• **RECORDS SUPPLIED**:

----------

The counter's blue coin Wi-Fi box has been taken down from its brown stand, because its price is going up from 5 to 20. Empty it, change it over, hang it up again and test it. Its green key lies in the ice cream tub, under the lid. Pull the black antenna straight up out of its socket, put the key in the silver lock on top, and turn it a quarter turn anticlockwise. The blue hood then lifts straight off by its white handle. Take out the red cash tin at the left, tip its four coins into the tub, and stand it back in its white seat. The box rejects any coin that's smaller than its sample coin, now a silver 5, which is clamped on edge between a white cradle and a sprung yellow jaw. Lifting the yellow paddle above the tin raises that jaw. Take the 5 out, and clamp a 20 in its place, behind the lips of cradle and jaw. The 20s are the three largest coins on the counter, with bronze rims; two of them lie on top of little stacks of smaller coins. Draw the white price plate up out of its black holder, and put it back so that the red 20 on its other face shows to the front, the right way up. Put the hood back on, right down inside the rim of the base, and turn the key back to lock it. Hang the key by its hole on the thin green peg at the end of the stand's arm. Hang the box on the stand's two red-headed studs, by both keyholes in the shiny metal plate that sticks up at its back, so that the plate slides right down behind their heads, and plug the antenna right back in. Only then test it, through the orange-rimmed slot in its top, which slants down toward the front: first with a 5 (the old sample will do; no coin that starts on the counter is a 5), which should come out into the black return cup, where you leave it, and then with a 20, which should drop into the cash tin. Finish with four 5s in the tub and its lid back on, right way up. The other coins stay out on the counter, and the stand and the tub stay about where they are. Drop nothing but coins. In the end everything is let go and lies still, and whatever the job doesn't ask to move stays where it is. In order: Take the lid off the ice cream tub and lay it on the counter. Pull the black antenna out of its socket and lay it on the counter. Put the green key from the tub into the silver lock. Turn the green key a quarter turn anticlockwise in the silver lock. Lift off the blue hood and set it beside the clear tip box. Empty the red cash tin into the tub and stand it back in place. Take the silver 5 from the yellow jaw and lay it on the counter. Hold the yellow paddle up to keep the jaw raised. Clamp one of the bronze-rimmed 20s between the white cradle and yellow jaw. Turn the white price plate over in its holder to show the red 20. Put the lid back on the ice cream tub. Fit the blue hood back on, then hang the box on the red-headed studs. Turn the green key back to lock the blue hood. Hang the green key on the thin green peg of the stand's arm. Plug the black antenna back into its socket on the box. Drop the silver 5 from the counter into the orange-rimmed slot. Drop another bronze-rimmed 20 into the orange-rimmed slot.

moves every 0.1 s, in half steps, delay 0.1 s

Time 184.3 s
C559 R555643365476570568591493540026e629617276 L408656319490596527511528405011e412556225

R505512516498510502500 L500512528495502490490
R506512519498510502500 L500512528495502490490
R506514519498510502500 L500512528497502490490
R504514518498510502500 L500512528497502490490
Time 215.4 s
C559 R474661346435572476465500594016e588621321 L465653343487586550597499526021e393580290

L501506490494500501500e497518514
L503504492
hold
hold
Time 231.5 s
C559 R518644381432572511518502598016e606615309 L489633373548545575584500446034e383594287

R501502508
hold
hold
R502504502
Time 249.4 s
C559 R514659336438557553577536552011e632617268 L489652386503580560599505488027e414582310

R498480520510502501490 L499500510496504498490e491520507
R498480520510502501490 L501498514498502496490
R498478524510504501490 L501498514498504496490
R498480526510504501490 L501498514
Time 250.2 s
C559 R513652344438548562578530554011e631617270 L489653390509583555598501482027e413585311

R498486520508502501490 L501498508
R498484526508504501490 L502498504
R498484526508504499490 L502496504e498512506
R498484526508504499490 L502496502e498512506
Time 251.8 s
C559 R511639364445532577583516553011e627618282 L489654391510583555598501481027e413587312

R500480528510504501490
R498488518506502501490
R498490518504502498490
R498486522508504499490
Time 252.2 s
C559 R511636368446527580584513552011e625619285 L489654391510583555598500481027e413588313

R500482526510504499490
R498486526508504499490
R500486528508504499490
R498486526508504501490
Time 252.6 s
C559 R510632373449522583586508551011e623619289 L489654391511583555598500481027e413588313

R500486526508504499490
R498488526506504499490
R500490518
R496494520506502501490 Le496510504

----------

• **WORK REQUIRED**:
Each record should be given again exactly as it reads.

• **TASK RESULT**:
The counter's blue coin Wi-Fi box has been taken down from its brown stand, because its price is going up from 5 to 20. Empty it, change it over, hang it up again and test it. Its green key lies in the ice cream tub, under the lid. Pull the black antenna straight up out of its socket, put the key in the silver lock on top, and turn it a quarter turn anticlockwise. The blue hood then lifts straight off by its white handle. Take out the red cash tin at the left, tip its four coins into the tub, and stand it back in its white seat. The box rejects any coin that's smaller than its sample coin, now a silver 5, which is clamped on edge between a white cradle and a sprung yellow jaw. Lifting the yellow paddle above the tin raises that jaw. Take the 5 out, and clamp a 20 in its place, behind the lips of cradle and jaw. The 20s are the three largest coins on the counter, with bronze rims; two of them lie on top of little stacks of smaller coins. Draw the white price plate up out of its black holder, and put it back so that the red 20 on its other face shows to the front, the right way up. Put the hood back on, right down inside the rim of the base, and turn the key back to lock it. Hang the key by its hole on the thin green peg at the end of the stand's arm. Hang the box on the stand's two red-headed studs, by both keyholes in the shiny metal plate that sticks up at its back, so that the plate slides right down behind their heads, and plug the antenna right back in. Only then test it, through the orange-rimmed slot in its top, which slants down toward the front: first with a 5 (the old sample will do; no coin that starts on the counter is a 5), which should come out into the black return cup, where you leave it, and then with a 20, which should drop into the cash tin. Finish with four 5s in the tub and its lid back on, right way up. The other coins stay out on the counter, and the stand and the tub stay about where they are. Drop nothing but coins. In the end everything is let go and lies still, and whatever the job doesn't ask to move stays where it is. In order: Take the lid off the ice cream tub and lay it on the counter. Pull the black antenna out of its socket and lay it on the counter. Put the green key from the tub into the silver lock. Turn the green key a quarter turn anticlockwise in the silver lock. Lift off the blue hood and set it beside the clear tip box. Empty the red cash tin into the tub and stand it back in place. Take the silver 5 from the yellow jaw and lay it on the counter. Hold the yellow paddle up to keep the jaw raised. Clamp one of the bronze-rimmed 20s between the white cradle and yellow jaw. Turn the white price plate over in its holder to show the red 20. Put the lid back on the ice cream tub. Fit the blue hood back on, then hang the box on the red-headed studs. Turn the green key back to lock the blue hood. Hang the green key on the thin green peg of the stand's arm. Plug the black antenna back into its socket on the box. Drop the silver 5 from the counter into the orange-rimmed slot. Drop another bronze-rimmed 20 into the orange-rimmed slot.

moves every 0.1 s, in half steps, delay 0.1 s

Time 184.3 s
C559 R555643365476570568591493540026e629617276 L408656319490596527511528405011e412556225

R505512516498510502500 L500512528495502490490
R506512519498510502500 L500512528495502490490
R506514519498510502500 L500512528497502490490
R504514518498510502500 L500512528497502490490
Time 215.4 s
C559 R474661346435572476465500594016e588621321 L465653343487586550597499526021e393580290

L501506490494500501500e497518514
L503504492
hold
hold
Time 231.5 s
C559 R518644381432572511518502598016e606615309 L489633373548545575584500446034e383594287

R501502508
hold
hold
R502504502
Time 249.4 s
C559 R514659336438557553577536552011e632617268 L489652386503580560599505488027e414582310

R498480520510502501490 L499500510496504498490e491520507
R498480520510502501490 L501498514498502496490
R498478524510504501490 L501498514498504496490
R498480526510504501490 L501498514
Time 250.2 s
C559 R513652344438548562578530554011e631617270 L489653390509583555598501482027e413585311

R498486520508502501490 L501498508
R498484526508504501490 L502498504
R498484526508504499490 L502496504e498512506
R498484526508504499490 L502496502e498512506
Time 251.8 s
C559 R511639364445532577583516553011e627618282 L489654391510583555598501481027e413587312

R500480528510504501490
R498488518506502501490
R498490518504502498490
R498486522508504499490
Time 252.2 s
C559 R511636368446527580584513552011e625619285 L489654391510583555598500481027e413588313

R500482526510504499490
R498486526508504499490
R500486528508504499490
R498486526508504501490
Time 252.6 s
C559 R510632373449522583586508551011e623619289 L489654391511583555598500481027e413588313

R500486526508504499490
R498488526506504499490
R500490518
R496494520506502501490 Le496510504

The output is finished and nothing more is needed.